Another tactic, better at changing ratios, would be to adopt existing children.

Hey it worked for Shakers. Until government said no more mass adoptions for you.

What is P that government agencies might try to interfere with organizations that helped rationalist families adopts lots of kids? What is the P that some group might lobby and warn parents against giving away their children to those creepy/Godless people?

This could propagate rationalists' memes, though not genes, and it's unpredictable how much those two things impact whether your children come out like you want (e.g. rationalist, or evangelical).

Obviously enough evangelicals stay evangelicals for their group to keep growing. Amish reject many modern comforts, something evangelicals don't do, yet their losses aren't as great as people seem to think they would be.

But basically to the first approximation kids are like their parents in temperament and ability.
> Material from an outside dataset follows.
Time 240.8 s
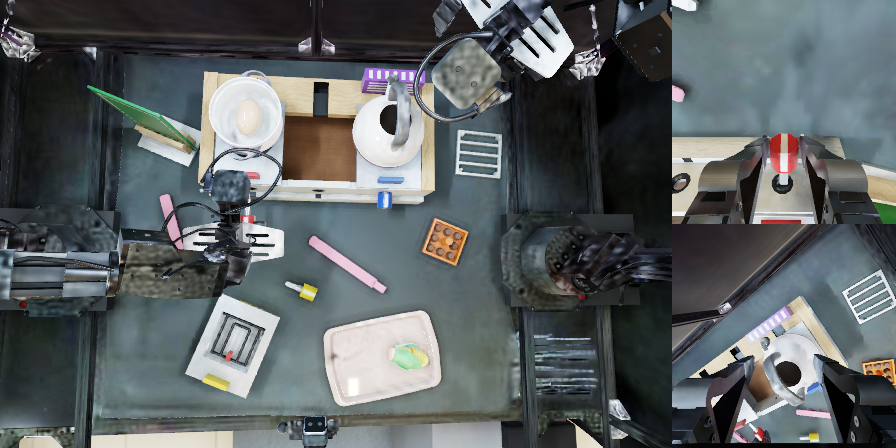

And in the environment that LWers are likley to raise their kids its basically settled that nurture plays only a negligible role when explaining the differences between biological and adopted kids in the same family. Now lets consider which set of people have the temperaments and abilities better on average suited to our needs? Set of biological parents of children legally up for adoption or set of LWers?

And it assumes you want more rationalists compared to others, as opposed to just more rationalists, period.

More rationalists period sounds pretty awesome to me. Human brains are pretty much dirt cheap supercomputers that can actually do incredible things when hooked up together.

Another tactic, better at changing ratios

I'm responding a bit lightly and teasingly, so I should clear up that I'm not claiming this is most probably the best strategy, I haven't done much more than Fermi estimates, but so far its clear that its hard to deny it is a workable strategy.

And it keeps getting better and better looking the further away one puts his most likley singularity date, or even if one is sceptical of it ever occurring. But most LWers wouldn't think of it straight away as a potential strategy. I think the reason is that this strategy is currently employed by people LWers don't like, not only that it is a strategy that is low status in modern society. Perhaps we may be on average biased against it? No?

Again, my main point was this:

People underestimate just how much "dumb" replication can do to carry memes forward.